なぜヴェルヌさんはグッと親指を立てて俺に見せているの?
スピリッツさんの何をどうやれってんだよ。
「さっきから見ていれば、ご主人様に対して必死でアプローチしてますけどね!」
ついにうちの鉄砲玉、リファが吠える。
「ご主人様は最低でも私くらいの小さい女の子にしか興味ないんですっ。10年若返って出直しな!」
「……そ、そうかい。まあ同意のうえなら好きにしなよ。嬢ちゃんも一緒に来なよ。甘い果物もあるよ」
「えっ? ほんとですか? わーい、行く行く~」
すげー温かい目でスピリッツさんに見られているんですけど。
そしてリファの陥落の速さ。
俺も好きですよフルーツ。
バナナとか早くも恋しい。
◆ ◆ ◆
「おっいしい~!」
「あっはっは! なかなか良い食いっぷりじゃないか! どんどん食べな!」
「バナナおかわり! あと梨も! 5つでいい!」
「ご、ご主人様……あの、もうちょっと遠慮というか慎みをですね……」
「坊やがそんなに果物好きとはねえ」
リファに嗜められながらもガツガツと食べてしまう俺。
こっち来てから甘い物に飢えていたんだよな。
なにかで読んだが、栗のお汁粉の為に大会を勝ち上がった少年たちの気持ちが今わかった。
しかしこれだけの果物があるのはすごいな。
スピリッツさん達の故郷で火の神の聖地から持ってきたらしいが。
どういう輸送手段が使われているのだろう。
「さて俺に話があるとのお話でしたが。そちらの方は見覚えがありますね」
まだもう少し食べ足りなかったが、さすがにリファから止められた。
まさかこの子に常識考えろと言われる日がくるとは。
「魔術師殿には名乗った気もするが……? 聖焔騎士団のファイだ。
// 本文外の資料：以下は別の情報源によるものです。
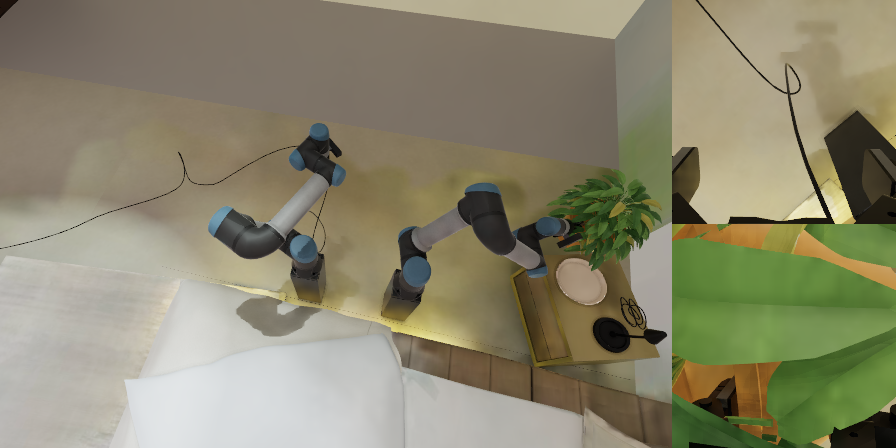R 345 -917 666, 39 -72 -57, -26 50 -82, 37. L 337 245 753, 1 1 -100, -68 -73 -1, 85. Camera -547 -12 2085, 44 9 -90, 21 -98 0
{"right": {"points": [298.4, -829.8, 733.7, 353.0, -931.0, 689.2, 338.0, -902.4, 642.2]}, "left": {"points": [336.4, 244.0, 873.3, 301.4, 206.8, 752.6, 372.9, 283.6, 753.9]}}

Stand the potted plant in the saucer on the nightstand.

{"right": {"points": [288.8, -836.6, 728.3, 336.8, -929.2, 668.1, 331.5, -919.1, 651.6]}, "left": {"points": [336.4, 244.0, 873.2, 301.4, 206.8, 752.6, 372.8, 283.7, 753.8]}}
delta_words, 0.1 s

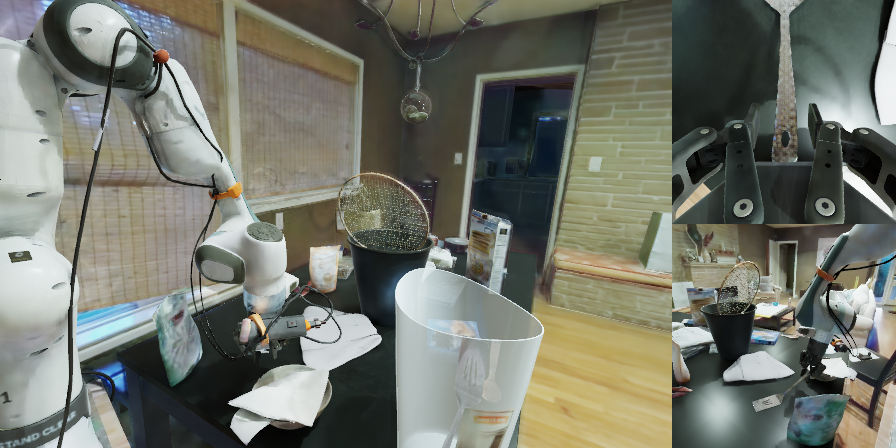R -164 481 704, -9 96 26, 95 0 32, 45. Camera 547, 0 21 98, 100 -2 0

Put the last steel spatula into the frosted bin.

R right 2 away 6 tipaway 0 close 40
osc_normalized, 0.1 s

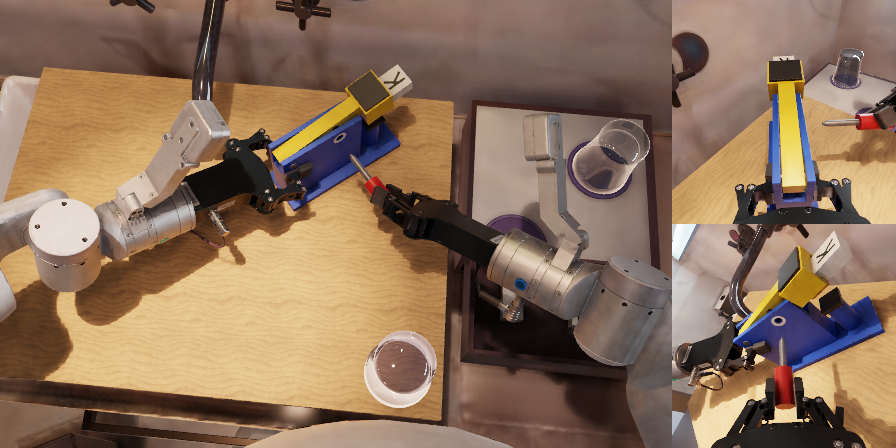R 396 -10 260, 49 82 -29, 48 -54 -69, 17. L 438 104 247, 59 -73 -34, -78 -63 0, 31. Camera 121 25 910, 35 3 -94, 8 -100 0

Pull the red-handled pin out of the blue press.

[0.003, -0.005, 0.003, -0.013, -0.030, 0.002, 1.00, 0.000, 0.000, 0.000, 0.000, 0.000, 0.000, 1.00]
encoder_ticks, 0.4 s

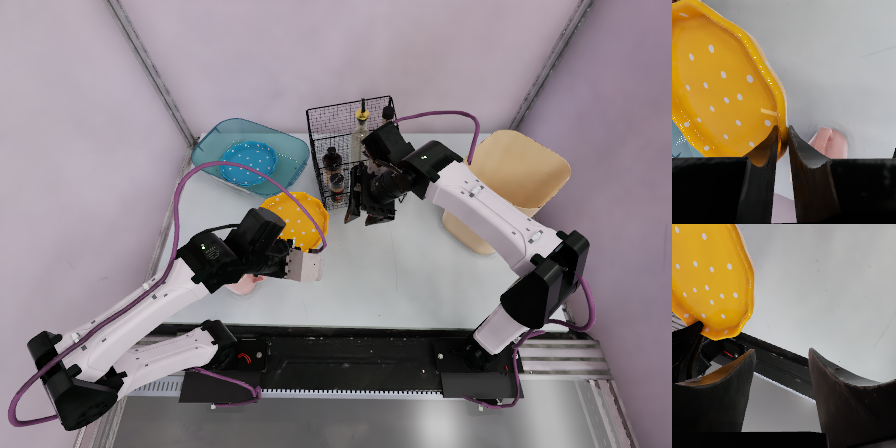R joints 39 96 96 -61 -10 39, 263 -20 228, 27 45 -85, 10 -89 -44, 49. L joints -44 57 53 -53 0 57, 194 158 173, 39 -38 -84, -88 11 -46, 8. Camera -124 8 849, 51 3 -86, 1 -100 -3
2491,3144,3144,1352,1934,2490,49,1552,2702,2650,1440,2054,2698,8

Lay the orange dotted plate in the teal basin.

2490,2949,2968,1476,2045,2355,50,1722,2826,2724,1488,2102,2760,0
一昨日は世話になった」
「え、あー、あの時に戦った」
支配を受けた前後の記憶が曖昧になるようだな。
今、ここでファイさんを操作しながら会話することもできるが。
スピリッツさんも火の神の巫女だ。
邪神の支配に勘付くかもしれない。
それに粘着ストーカーの力で、俺の居る部屋の扉の向こうに誰かが立っている事がわかっている。
ハウエルさんだろうか。
全力でフルーツを楽しんでいたが、ここから切り替えていく必要があるな。
お読みいただきまして誠にありがとうございます。
昨日に続きまして、主人公の呪われたローブの設定出しをさせていただきます。設定したのはいいのですが、目指す雰囲気にはそぐわないため、作中では公開されません。
・愛娘のローブ
ある父親が旅立つ娘の為、神に祈った。今後ふりかかるであろう全ての苦難を娘から遠ざけてください。その強い願いを聞き届けた邪神は、父親の娘の命を奪った。なぜ自らの願いが邪神を呼んだのか。悩み抜いた父親は晩年にこう語った。子の苦難を取り除く親は悪である。俺が娘を支え、共に苦難を乗り越えるべきだった。俺の願いは、娘の死を願ったも同然だ。